Prepare for the recovery

It is crucial to make sure that the master node is truly dead and does not accidentally restart while you are preparing for the recovery.

  1. If the cluster was configured without DNS aliases perform the following steps. Otherwise move on to step 2:
    1. Establish a maintenance window (one hour should be sufficient). During this time the Kudu cluster will be unavailable.
    2. Shut down all Kudu tablet server processes in the cluster.
  2. Ensure that the dead master is well and truly dead. Take whatever steps needed to prevent it from accidentally restarting; this can be quite dangerous for the cluster post-recovery.
  3. Choose one of the remaining live masters to serve as a basis for recovery. The rest of this workflow will refer to this master as the "reference" master.
  4. Choose an unused machine in the cluster where the new master will live. The master generates very little load so it can be co-located with other data services or load-generating processes, though not with another Kudu master from the same configuration. The rest of this workflow will refer to this master as the "replacement" master.
  5. Perform the following preparatory steps for the replacement master:
    • Ensure Kudu is installed on the machine, either via system packages (in which case the kudu and kudu-master packages should be installed), or via some other means.
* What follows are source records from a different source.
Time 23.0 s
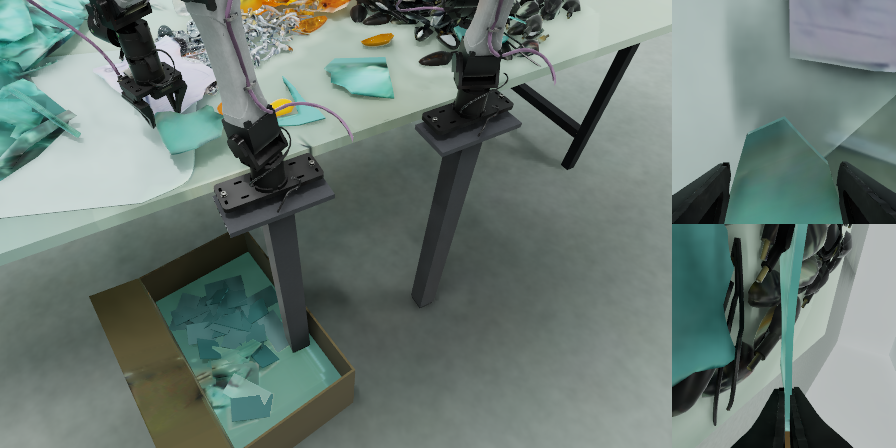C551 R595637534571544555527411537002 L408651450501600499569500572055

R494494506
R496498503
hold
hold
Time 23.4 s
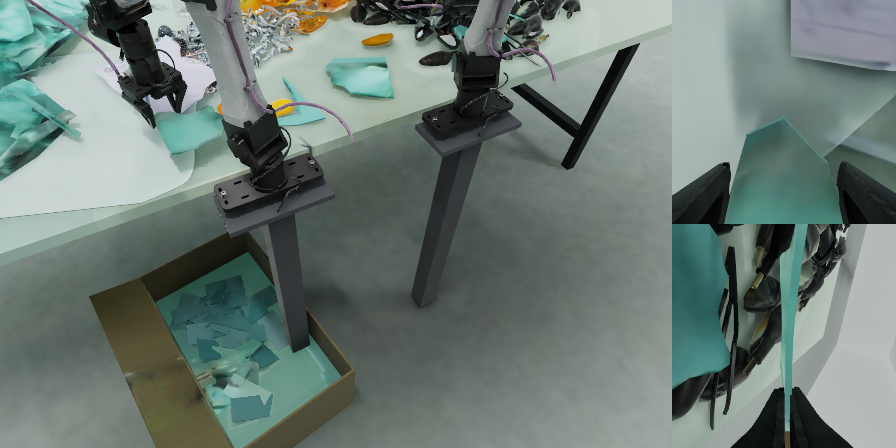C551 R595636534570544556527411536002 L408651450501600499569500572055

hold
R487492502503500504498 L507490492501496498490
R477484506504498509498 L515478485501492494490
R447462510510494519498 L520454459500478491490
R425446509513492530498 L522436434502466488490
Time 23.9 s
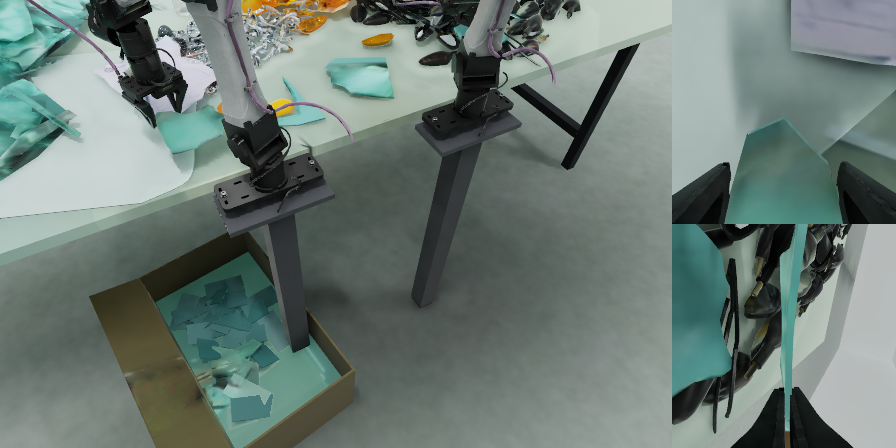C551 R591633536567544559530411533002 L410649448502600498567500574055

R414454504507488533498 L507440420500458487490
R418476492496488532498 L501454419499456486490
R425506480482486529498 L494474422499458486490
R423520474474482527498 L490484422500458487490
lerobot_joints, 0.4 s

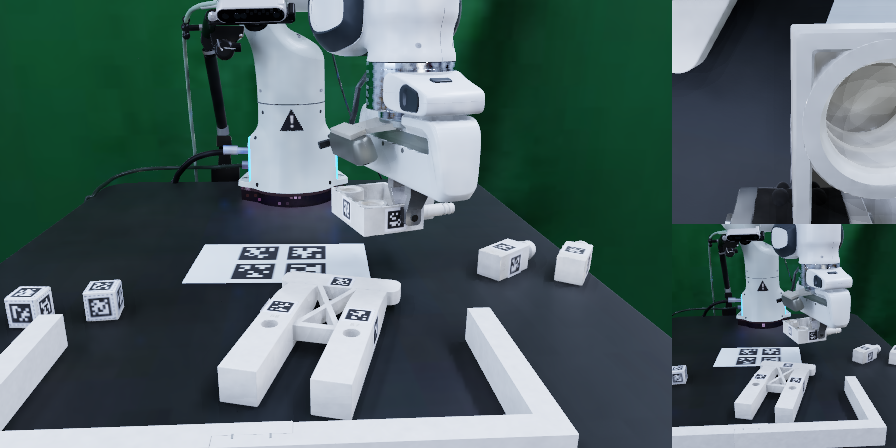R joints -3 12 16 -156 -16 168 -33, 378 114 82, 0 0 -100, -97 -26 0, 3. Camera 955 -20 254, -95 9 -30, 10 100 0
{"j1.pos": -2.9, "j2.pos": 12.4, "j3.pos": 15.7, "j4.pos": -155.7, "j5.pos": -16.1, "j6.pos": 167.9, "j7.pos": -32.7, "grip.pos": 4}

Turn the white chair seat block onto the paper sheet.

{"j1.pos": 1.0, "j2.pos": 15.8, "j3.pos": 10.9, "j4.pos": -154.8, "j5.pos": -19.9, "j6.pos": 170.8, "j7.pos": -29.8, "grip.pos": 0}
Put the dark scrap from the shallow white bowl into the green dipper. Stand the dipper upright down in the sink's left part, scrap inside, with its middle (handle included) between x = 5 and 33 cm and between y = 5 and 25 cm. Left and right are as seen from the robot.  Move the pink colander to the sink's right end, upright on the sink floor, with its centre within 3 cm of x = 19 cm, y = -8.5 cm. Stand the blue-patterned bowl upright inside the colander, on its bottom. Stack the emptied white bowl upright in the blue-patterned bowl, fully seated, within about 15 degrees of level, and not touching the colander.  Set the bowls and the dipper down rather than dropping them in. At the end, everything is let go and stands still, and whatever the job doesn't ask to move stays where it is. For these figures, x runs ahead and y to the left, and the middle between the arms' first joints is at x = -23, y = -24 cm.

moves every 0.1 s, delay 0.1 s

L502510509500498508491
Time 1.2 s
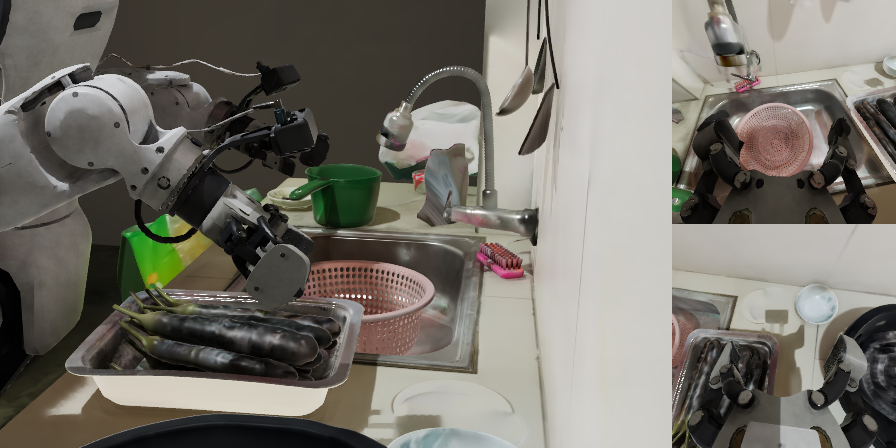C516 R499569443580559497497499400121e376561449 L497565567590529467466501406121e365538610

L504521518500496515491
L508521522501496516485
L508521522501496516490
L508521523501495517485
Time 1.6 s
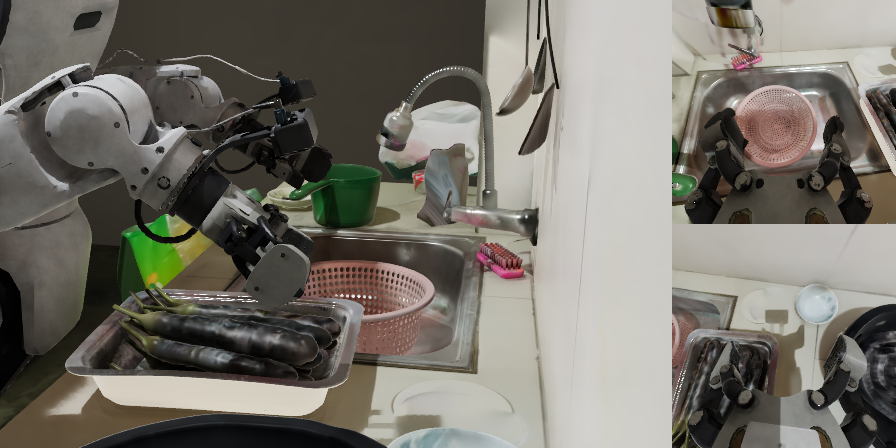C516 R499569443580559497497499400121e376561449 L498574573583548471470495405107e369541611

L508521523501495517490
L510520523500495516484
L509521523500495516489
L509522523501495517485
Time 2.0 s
    • Choose and record the directory where the master’s data will live.

  6. Perform the following preparatory steps for each live master:
    • Identify and record the directory where the master’s data lives. If using Kudu system packages, the default value is /var/lib/kudu/master, but it may be customized via the fs_wal_dir and fs_data_dirs configuration parameter. Please note if you’ve set fs_data_dirs to some directories other than the value of fs_wal_dir, it should be explicitly included in every command below where fs_wal_dir is also included.
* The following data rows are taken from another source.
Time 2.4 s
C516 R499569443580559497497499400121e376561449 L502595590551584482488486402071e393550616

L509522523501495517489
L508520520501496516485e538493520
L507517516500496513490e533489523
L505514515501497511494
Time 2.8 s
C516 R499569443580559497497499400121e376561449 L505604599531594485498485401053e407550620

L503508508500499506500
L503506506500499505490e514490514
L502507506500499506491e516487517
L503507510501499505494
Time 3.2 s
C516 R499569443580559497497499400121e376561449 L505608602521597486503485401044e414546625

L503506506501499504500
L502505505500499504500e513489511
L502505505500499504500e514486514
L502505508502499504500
    • Identify and record the master’s UUID. It can be fetched using the following command:

      $ sudo -u kudu kudu fs dump uuid --fs_wal_dir=<master_wal_dir> [--fs_data_dirs=<master_data_dir>] 2>/dev/null
      master_data_dir

      live master’s previously recorded data directory

      Example
      $ sudo -u kudu kudu fs dump uuid --fs_wal_dir=/data/kudu/master/wal --fs_data_dirs=/data/kudu/master/data 2>/dev/null
      80a82c4b8a9f4c819bab744927ad765c
  7. Perform the following preparatory steps for the reference master:
    • Identify and record the directory where the master’s data lives. If using Kudu system packages, the default value is /var/lib/kudu/master, but it may be customized using the fs_wal_dir and fs_data_dirs configuration parameter. If you have set fs_data_dirs to some directories other than the value of fs_wal_dir, it should be explicitly included in every command below where fs_wal_dir is also included.
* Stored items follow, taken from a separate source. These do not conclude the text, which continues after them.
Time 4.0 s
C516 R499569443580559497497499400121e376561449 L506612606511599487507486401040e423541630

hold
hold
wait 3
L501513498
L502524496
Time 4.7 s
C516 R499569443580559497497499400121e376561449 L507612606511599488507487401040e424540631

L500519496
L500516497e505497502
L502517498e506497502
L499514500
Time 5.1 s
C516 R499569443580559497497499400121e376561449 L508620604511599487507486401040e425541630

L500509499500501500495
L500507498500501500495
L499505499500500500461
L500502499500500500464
    • Identify and record the UUIDs of every master in the cluster, using the following command:

      $ sudo -u kudu kudu local_replica cmeta print_replica_uuids --fs_wal_dir=<master_data_dir> <tablet_id> 2>/dev/null
      master_data_dir

      The reference master’s previously recorded data directory.

      tablet_id

      Must be set to the string, 00000000000000000000000000000000.

      For example
      $ sudo -u kudu kudu local_replica cmeta print_replica_uuids --fs_wal_dir=/data/kudu/master/wal --fs_data_dirs=/data/kudu/master/data  00000000000000000000000000000000 2>/dev/null
      80a82c4b8a9f4c819bab744927ad765c 2a73eeee5d47413981d9a1c637cce170 1c3f3094256347528d02ec107466aef3
  8. Using the two previously-recorded lists of UUIDs (one for all live masters and one for all masters), determine and record (by process of elimination) the UUID of the dead master.